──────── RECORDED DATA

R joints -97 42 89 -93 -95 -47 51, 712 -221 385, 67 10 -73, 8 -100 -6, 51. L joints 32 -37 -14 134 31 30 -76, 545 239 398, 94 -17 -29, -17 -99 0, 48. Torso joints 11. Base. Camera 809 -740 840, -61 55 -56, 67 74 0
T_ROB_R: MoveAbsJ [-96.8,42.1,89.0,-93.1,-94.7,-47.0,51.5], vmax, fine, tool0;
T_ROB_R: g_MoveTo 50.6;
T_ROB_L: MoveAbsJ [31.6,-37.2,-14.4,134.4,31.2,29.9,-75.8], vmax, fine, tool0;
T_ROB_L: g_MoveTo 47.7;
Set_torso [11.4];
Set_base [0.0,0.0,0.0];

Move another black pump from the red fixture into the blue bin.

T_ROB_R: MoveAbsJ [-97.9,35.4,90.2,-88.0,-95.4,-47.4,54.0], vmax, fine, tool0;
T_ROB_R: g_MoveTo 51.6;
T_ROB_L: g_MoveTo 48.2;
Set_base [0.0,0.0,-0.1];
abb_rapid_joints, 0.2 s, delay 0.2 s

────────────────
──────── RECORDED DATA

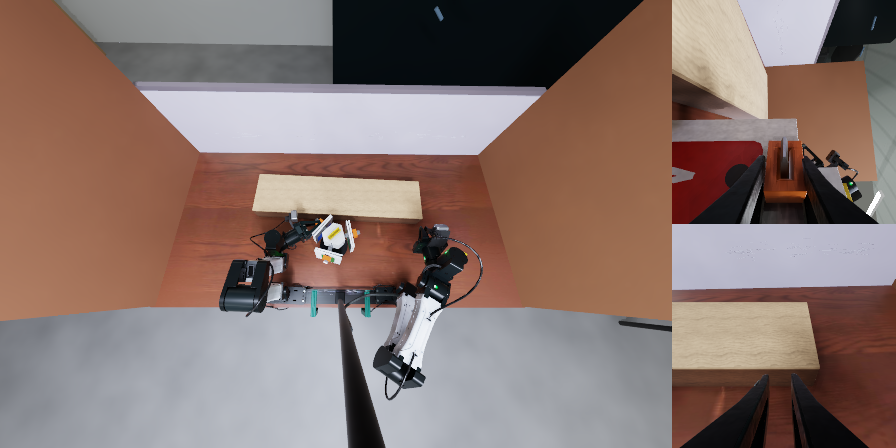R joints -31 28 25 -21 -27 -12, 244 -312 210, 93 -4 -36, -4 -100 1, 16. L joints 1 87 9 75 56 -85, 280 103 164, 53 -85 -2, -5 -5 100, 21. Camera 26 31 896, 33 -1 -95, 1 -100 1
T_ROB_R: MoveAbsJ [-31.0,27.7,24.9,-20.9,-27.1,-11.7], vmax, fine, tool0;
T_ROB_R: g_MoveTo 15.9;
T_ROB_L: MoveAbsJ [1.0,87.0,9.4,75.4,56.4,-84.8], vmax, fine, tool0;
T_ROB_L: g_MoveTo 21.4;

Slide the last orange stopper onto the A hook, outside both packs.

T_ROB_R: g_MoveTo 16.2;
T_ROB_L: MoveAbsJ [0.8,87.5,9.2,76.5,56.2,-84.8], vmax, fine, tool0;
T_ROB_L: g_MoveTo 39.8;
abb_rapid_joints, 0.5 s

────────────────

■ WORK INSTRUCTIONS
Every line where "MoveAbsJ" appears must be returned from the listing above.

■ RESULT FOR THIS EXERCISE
T_ROB_R: MoveAbsJ [-96.8,42.1,89.0,-93.1,-94.7,-47.0,51.5], vmax, fine, tool0;
T_ROB_L: MoveAbsJ [31.6,-37.2,-14.4,134.4,31.2,29.9,-75.8], vmax, fine, tool0;
T_ROB_R: MoveAbsJ [-97.9,35.4,90.2,-88.0,-95.4,-47.4,54.0], vmax, fine, tool0;
T_ROB_R: MoveAbsJ [-31.0,27.7,24.9,-20.9,-27.1,-11.7], vmax, fine, tool0;
T_ROB_L: MoveAbsJ [1.0,87.0,9.4,75.4,56.4,-84.8], vmax, fine, tool0;
T_ROB_L: MoveAbsJ [0.8,87.5,9.2,76.5,56.2,-84.8], vmax, fine, tool0;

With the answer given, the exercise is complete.